Le « gouvernement régional kurde irakien », reconnu par la Constitution de 2005, a déjà depuis des années des représentations officielles dans nombre de capitales occidentales. Le cas du Rojava dans un Syrie en pleine guerre civile est différent. « Nous avons reconnu la coalition nationale syrienne », rappelle-t- on au Quai d’Orsay.

Cette inauguration ne pourra qu’irriter l’opposition syrienne. Aux yeux de celle-ci, le Parti de l’union démocratique (PYD), devenu hégémonique dans les trois cantons kurdes qu’il contrôle, a toujours entretenu des liens plus qu’ambigus avec le régime de Bachar Al-Assad, qui s’est retiré en 2012 sans combattre dans ces zones en lui laissant le pouvoir. Les autorités turques, elles, considèrent le PYD comme « organiquement » lié au PKK – classé organisation terroriste par l’Union européenne et par Washington –, qui mène depuis 1984 la lutte armée contre Ankara.

« Cause fédératrice »

Partenaire indispensable dans la lutte au sol contre l’organisation Etat islamique (EI), le PYD est devenu depuis deux ans un interlocuteur pour les Occidentaux. Son leader et coprésident du PYD, Salih Muslim, a ses entrées aussi bien à Washington que dans les capitales européennes engagées en Irak et en Syrie. En janvier 2015, François Hollande avait reçu à l’Elysée deux combattantes en uniforme des YPG – les milices du PYD – qui avaient affronté et vaincu l’EI dans la ville de Kobané.
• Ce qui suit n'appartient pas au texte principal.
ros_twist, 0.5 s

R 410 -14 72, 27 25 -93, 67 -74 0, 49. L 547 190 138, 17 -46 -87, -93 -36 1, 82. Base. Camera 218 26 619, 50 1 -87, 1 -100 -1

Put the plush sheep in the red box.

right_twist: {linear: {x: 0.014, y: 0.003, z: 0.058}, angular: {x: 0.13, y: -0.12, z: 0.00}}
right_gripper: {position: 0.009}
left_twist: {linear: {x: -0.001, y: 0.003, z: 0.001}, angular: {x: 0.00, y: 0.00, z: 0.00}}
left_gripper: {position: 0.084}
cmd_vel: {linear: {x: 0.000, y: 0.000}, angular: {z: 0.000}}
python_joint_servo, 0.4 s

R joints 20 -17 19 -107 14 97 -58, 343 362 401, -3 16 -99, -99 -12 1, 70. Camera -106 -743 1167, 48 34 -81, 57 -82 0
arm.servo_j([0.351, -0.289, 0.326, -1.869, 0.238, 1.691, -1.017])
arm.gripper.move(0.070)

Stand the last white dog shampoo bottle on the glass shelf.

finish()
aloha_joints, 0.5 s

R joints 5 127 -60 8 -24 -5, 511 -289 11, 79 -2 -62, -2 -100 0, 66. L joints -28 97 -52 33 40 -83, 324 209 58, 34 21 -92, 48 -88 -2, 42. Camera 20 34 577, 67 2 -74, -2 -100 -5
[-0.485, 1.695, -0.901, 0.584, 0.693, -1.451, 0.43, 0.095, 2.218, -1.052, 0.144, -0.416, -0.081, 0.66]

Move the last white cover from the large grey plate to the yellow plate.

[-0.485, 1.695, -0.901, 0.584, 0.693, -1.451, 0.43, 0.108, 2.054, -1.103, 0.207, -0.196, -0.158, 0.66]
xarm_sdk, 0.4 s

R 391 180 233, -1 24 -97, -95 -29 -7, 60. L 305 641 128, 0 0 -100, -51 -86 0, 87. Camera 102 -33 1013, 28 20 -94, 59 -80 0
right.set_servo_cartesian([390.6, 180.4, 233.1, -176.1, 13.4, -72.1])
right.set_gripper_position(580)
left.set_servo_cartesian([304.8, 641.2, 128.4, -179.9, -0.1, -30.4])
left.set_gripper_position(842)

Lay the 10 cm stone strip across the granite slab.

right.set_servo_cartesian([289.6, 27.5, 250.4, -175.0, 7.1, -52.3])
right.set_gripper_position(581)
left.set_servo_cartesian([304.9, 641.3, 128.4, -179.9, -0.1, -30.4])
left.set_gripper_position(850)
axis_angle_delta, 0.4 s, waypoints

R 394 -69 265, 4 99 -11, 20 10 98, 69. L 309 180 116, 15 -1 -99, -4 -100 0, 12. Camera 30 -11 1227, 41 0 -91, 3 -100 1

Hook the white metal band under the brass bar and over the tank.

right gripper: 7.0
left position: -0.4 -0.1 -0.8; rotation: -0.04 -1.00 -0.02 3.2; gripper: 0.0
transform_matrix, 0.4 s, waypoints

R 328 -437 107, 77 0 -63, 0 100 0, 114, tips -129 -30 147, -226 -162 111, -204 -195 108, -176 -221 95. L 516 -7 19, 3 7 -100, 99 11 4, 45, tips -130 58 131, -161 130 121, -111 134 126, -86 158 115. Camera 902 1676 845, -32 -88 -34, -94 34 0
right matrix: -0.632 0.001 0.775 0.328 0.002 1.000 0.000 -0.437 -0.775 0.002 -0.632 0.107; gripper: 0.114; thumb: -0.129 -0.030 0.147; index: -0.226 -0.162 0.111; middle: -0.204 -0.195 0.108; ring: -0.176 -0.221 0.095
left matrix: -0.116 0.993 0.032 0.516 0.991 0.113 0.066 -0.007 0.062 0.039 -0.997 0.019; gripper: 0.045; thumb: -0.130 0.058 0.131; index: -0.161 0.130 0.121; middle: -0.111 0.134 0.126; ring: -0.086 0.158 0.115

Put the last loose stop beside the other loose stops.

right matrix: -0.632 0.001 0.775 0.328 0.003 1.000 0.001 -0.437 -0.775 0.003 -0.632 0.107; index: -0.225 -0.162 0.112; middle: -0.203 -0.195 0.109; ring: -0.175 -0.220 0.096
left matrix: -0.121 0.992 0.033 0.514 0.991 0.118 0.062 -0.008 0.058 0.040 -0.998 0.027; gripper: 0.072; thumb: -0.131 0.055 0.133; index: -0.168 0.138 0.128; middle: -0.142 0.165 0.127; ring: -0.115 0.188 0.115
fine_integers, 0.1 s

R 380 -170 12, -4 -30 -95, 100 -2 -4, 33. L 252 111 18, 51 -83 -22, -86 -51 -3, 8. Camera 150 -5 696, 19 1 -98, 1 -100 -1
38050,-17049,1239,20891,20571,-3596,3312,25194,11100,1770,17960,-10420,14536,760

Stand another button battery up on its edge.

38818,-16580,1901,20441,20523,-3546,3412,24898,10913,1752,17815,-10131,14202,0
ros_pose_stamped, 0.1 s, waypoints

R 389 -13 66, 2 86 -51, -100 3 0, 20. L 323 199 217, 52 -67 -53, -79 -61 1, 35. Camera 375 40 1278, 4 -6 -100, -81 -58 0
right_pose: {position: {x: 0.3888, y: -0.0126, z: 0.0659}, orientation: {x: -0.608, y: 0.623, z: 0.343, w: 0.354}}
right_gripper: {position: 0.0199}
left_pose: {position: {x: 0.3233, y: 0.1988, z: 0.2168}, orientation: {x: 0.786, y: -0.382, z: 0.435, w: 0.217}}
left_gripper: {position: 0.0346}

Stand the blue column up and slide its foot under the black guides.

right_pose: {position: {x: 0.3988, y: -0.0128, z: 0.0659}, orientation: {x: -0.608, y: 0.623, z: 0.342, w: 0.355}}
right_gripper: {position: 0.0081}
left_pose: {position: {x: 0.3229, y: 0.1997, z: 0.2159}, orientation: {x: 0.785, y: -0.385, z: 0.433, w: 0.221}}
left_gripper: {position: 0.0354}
Diplomatie oblige, Paris devrait faire profil bas pour l’inauguration. Les Kurdes syriens, eux, sont bien décidés à marquer le coup. Le « premier ministre » du Rojava, Hakram Isso, ou au moins son « ministre des affaires étrangères », Abdul Karim Omar, ainsi que Salih Muslim devraient être présents. Plusieurs députés et sénateurs français également, et probablement la maire de Paris, Anne Hidalgo. « C’est une cause fédératrice car nous avons le même ennemi », souligne Patrice Franceschi, qui s’active pour ouvrir un « centre culturel francophone » à Kamechliyé, la « capitale » du Rojava.